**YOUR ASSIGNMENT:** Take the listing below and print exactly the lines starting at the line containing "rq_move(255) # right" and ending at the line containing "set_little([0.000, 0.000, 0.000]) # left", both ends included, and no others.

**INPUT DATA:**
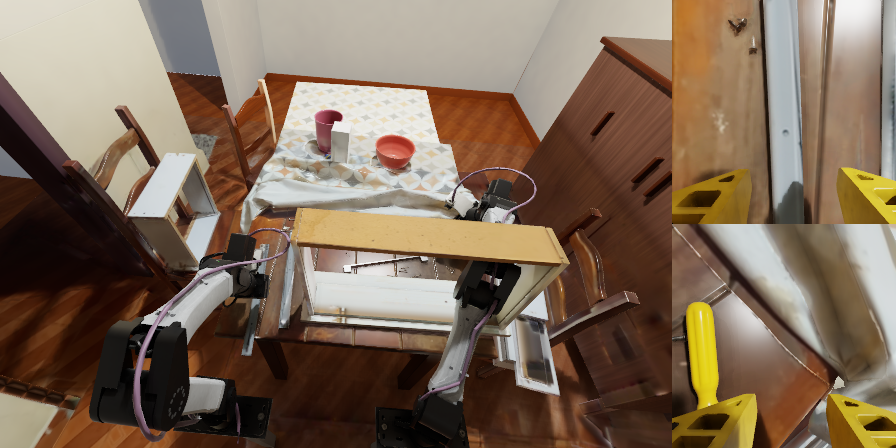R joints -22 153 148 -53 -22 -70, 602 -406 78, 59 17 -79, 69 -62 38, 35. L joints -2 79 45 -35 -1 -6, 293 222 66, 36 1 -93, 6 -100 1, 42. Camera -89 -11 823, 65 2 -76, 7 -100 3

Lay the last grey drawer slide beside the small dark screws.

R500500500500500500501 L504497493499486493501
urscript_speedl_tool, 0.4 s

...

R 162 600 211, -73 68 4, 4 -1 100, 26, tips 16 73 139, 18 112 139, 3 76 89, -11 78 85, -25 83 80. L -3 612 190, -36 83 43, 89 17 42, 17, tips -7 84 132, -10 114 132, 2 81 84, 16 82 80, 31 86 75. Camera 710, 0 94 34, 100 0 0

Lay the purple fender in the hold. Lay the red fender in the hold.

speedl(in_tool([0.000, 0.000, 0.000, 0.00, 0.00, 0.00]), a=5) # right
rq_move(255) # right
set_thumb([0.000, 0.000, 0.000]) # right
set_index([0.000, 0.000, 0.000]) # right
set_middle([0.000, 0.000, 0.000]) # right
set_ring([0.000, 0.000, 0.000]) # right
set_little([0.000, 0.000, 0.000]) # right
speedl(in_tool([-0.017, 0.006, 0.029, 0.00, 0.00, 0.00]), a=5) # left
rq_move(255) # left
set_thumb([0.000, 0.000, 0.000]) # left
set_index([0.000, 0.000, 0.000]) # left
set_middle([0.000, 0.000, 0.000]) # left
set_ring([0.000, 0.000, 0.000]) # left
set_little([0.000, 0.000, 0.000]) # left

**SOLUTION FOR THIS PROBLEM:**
rq_move(255) # right
set_thumb([0.000, 0.000, 0.000]) # right
set_index([0.000, 0.000, 0.000]) # right
set_middle([0.000, 0.000, 0.000]) # right
set_ring([0.000, 0.000, 0.000]) # right
set_little([0.000, 0.000, 0.000]) # right
speedl(in_tool([-0.017, 0.006, 0.029, 0.00, 0.00, 0.00]), a=5) # left
rq_move(255) # left
set_thumb([0.000, 0.000, 0.000]) # left
set_index([0.000, 0.000, 0.000]) # left
set_middle([0.000, 0.000, 0.000]) # left
set_ring([0.000, 0.000, 0.000]) # left
set_little([0.000, 0.000, 0.000]) # left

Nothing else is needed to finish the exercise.